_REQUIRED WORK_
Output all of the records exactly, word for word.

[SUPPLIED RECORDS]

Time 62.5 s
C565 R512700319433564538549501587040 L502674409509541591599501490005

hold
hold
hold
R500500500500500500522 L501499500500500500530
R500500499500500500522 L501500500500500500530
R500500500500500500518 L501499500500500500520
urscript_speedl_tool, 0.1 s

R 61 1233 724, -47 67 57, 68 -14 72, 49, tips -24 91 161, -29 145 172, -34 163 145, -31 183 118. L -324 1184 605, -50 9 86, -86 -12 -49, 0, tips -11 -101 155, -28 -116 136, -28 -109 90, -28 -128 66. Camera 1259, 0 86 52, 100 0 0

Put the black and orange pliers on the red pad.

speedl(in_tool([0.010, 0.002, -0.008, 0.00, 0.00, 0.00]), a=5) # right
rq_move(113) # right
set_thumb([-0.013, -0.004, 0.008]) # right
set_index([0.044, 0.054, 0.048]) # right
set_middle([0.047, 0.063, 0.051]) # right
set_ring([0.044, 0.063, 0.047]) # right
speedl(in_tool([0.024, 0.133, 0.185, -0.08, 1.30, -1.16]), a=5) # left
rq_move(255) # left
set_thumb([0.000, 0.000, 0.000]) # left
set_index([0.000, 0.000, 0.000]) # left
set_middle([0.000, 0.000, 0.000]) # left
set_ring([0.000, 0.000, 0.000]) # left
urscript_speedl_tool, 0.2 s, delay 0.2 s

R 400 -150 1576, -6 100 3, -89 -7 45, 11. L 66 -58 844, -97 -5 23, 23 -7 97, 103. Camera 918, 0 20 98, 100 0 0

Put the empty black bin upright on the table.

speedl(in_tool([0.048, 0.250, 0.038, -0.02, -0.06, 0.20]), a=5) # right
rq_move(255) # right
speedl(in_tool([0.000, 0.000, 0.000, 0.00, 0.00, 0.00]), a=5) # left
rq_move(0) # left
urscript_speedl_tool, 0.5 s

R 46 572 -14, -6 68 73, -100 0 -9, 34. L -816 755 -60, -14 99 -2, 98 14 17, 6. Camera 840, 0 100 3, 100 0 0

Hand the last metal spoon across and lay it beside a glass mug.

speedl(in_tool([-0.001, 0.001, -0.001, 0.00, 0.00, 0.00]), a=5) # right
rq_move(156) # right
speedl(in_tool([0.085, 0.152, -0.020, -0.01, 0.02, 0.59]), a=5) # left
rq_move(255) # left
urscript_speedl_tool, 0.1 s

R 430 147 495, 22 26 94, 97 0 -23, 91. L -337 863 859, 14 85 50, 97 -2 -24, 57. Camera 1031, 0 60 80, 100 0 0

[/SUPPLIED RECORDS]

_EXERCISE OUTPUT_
Time 62.5 s
C565 R512700319433564538549501587040 L502674409509541591599501490005

hold
hold
hold
R500500500500500500522 L501499500500500500530
R500500499500500500522 L501500500500500500530
R500500500500500500518 L501499500500500500520
urscript_speedl_tool, 0.1 s

R 61 1233 724, -47 67 57, 68 -14 72, 49, tips -24 91 161, -29 145 172, -34 163 145, -31 183 118. L -324 1184 605, -50 9 86, -86 -12 -49, 0, tips -11 -101 155, -28 -116 136, -28 -109 90, -28 -128 66. Camera 1259, 0 86 52, 100 0 0

Put the black and orange pliers on the red pad.

speedl(in_tool([0.010, 0.002, -0.008, 0.00, 0.00, 0.00]), a=5) # right
rq_move(113) # right
set_thumb([-0.013, -0.004, 0.008]) # right
set_index([0.044, 0.054, 0.048]) # right
set_middle([0.047, 0.063, 0.051]) # right
set_ring([0.044, 0.063, 0.047]) # right
speedl(in_tool([0.024, 0.133, 0.185, -0.08, 1.30, -1.16]), a=5) # left
rq_move(255) # left
set_thumb([0.000, 0.000, 0.000]) # left
set_index([0.000, 0.000, 0.000]) # left
set_middle([0.000, 0.000, 0.000]) # left
set_ring([0.000, 0.000, 0.000]) # left
urscript_speedl_tool, 0.2 s, delay 0.2 s

R 400 -150 1576, -6 100 3, -89 -7 45, 11. L 66 -58 844, -97 -5 23, 23 -7 97, 103. Camera 918, 0 20 98, 100 0 0

Put the empty black bin upright on the table.

speedl(in_tool([0.048, 0.250, 0.038, -0.02, -0.06, 0.20]), a=5) # right
rq_move(255) # right
speedl(in_tool([0.000, 0.000, 0.000, 0.00, 0.00, 0.00]), a=5) # left
rq_move(0) # left
urscript_speedl_tool, 0.5 s

R 46 572 -14, -6 68 73, -100 0 -9, 34. L -816 755 -60, -14 99 -2, 98 14 17, 6. Camera 840, 0 100 3, 100 0 0

Hand the last metal spoon across and lay it beside a glass mug.

speedl(in_tool([-0.001, 0.001, -0.001, 0.00, 0.00, 0.00]), a=5) # right
rq_move(156) # right
speedl(in_tool([0.085, 0.152, -0.020, -0.01, 0.02, 0.59]), a=5) # left
rq_move(255) # left
urscript_speedl_tool, 0.1 s

R 430 147 495, 22 26 94, 97 0 -23, 91. L -337 863 859, 14 85 50, 97 -2 -24, 57. Camera 1031, 0 60 80, 100 0 0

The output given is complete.